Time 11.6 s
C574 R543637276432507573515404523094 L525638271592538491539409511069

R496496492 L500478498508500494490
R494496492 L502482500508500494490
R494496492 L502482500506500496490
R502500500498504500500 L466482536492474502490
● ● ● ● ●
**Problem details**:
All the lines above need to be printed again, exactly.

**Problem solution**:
Time 11.6 s
C574 R543637276432507573515404523094 L525638271592538491539409511069

R496496492 L500478498508500494490
R494496492 L502482500508500494490
R494496492 L502482500506500496490
R502500500498504500500 L466482536492474502490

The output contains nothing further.